Tellimer

Turkey Strategy: It’s all about monetary policy once again

  • The CBRT returning to unorthodox monetary policies and low reserves have not helped the Turkish lira.
  • The market is now trading at 9.1x 2020 P/E (Ata coverage), at a 39% discount to EM peers.
  • We take stock of our top picks, which include: Arcelik, Erdemir, Migros, Turk Telekom, Tofas and Sisecam.

Once again, unorthodox monetary policies by the CBRT and how it has managed its reserves since the past year, have led to a massive Turkish lira devaluation (47% y/y against US$ and 56% y/y against Euro). The CBRT has fallen behind the curve yet again in sterilisation of the massive increase in money supply as a result of extraordinary growth in domestic credit while fruitlessly trying to defend the Lira — a 2018 deja vu. The 600bps back door rate hike so far since August has not helped the demise of the Lira.

Now with a new governor at the helm for the second time in 15 months, we need a credibility restoring action from the CBRT and hike rates to avoid a spike in inflation as the current pace of TL devaluation will inevitably have a pass-through to core and headline inflation. Turkey might need to go through another current account adjustment period as in 2019 to help stabilise the Lira that will only be helped via a tight monetary policy. The main source of funding of CAD so far in 2020 has been through the Central Bank’s reserves (gross reserves are down US$36bn year-to-date). On the other hand, increasing budget deficit due to Covid-19 impact has increased roll-over of domestic debt, while foreign investors have been net sellers of local currency debt since 2019 (-US$11bn). Although we do not see a problem for the short-term re-financing of foreign debt over the next 12 months, Turkey needs to start attracting capital once again if it is to continue to grow sustainably in the coming years.

2020 has become an interesting year so far in terms of equity performance, as the blue chip BIST 30-index underperformed the broader BIST-100 by 10% year-to-date. Banks, conglomerates and commodity names were all laggards, while food retailers and consumer discretionary were the main outperformers. Local investors have become a  more dominant force in 2020 absorbing the US$5.8bn sale by foreign investors year-to-date, as lack of meaningful returns in historically preferred interest-linked assets made equities popular. The market is now trading at 9.1x 2020 P/E (Ata coverage), at a 39% discount to EM peers.

Positives 

  • At 9.1x 2020 P/E (6.8x Bloom. Cons.), market is at 39% discount vs. MSCI EM compared to a 5-year discount of  38% 

  • Turkey’s strong manufacturing base and a more competitive currency are helping to gain some market share in different sectors in the post Covid-19 global trade dynamics  

  • Any return of appetite by foreign investors could give a strong boost to equities due to their underweight positioning and Turkey’s already low weight in MSCI EM 

Risks

  • High inflation compared to EM peers continues to be the achilles’ heel of Turkey’s macro and returning to single digits could take time. 

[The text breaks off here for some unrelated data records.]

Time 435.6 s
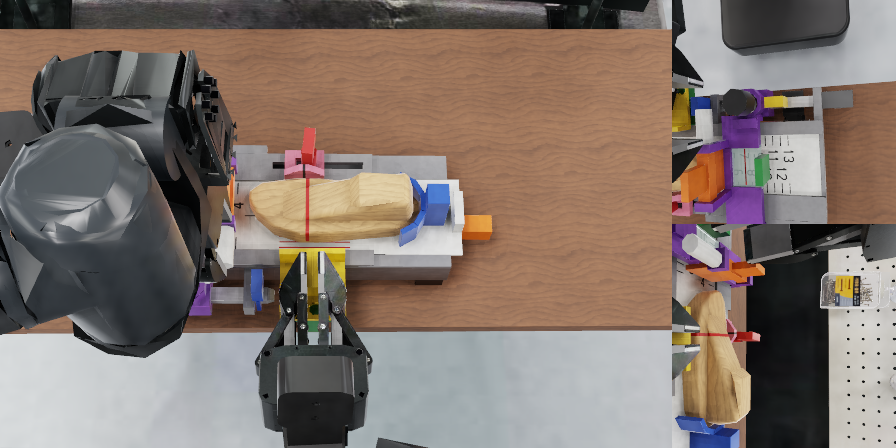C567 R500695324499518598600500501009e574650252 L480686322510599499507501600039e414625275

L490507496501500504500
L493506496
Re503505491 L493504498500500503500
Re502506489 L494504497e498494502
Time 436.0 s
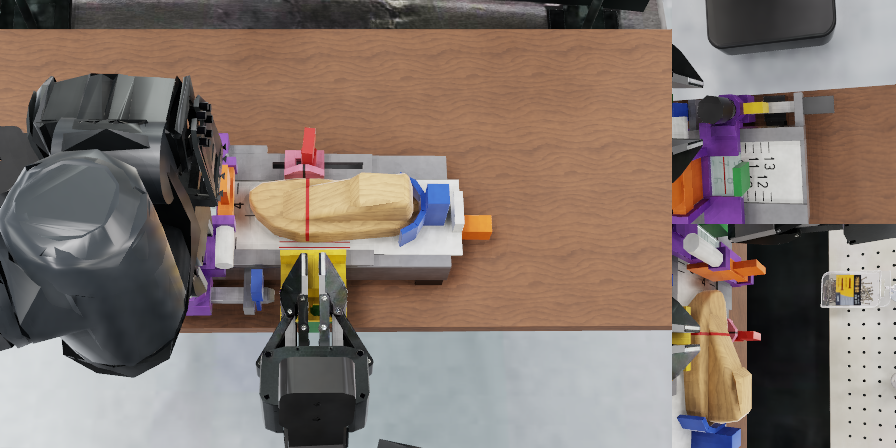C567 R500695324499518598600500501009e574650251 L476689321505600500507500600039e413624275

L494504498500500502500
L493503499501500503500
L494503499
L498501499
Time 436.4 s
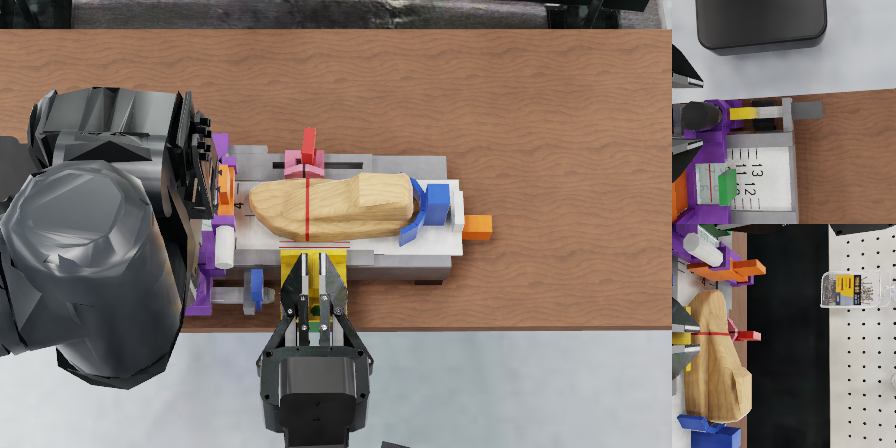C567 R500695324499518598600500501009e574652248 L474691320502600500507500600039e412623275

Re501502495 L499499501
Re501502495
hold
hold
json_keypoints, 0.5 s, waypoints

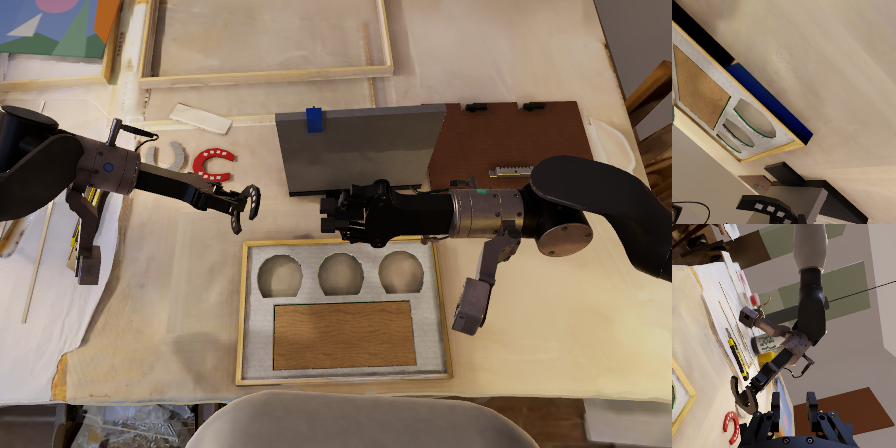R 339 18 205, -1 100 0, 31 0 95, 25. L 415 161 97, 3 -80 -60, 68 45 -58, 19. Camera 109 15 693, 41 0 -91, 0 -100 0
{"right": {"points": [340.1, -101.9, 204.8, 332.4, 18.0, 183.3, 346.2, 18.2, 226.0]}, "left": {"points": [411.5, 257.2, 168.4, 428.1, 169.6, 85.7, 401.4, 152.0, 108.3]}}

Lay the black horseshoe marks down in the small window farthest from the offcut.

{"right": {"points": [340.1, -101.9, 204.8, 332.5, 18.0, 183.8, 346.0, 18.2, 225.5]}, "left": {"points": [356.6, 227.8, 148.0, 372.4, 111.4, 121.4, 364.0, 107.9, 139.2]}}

  • A collapse in tourism revenues and lack of international funding are once again pushing CA deficit to high levels that is currently being funded by CBT reserves, which could lead to further weakening of TL. 

  • Foreign investors lack of appetite for TL denominated government debt will limit the banking system’s ability to finance both loan growth and public spending going forward, hindering economic growth potential. 

Top picks: Preferring non-financials exposure to Turkish equities

Our key theme for Turkish equities for the next 12 months will be for companies that have been heavily punished from weak TL and those will benefit from rebalancing of the domestic demand, but also having export capabilities. We also focus on the companies which have specific stories and competitive advantages in Turkish Equities universe. We are also constructive about commodities such as steel on the back of global recovery in 2021.

Our top picks list include: Arcelik (ARCLK TI), Erdemir (EREGL TI), Migros (MGROS TI), Turk Telekom (TTKOM TI), Tofas (TOASO TI) and Sisecam (SISE TI).  

We remove Dogus Otomotiv (DOAS TI) from our top picks list.  Since 22 October 2019 when we had added DOAS to our top pick list, the stock has outperformed BIST-100 by 135% y/y ytd (%197 in nominal terms). Although we believe that the stock remains attractive with its 2020e and 2021e P/E multiples of 4.5x and 5.6x, we remove it from our top pick list since we believe the recent rally could lose steam with an impressive 3Q20 reflected mostly on share price. We expect EBITDA and net income to decline by 11% and 21% y/y, respectively, in 2021e. Having said that, we maintain our "Outperform" rating for DOAS as we revised up our 12M TP to TL30 (from TL27 previously).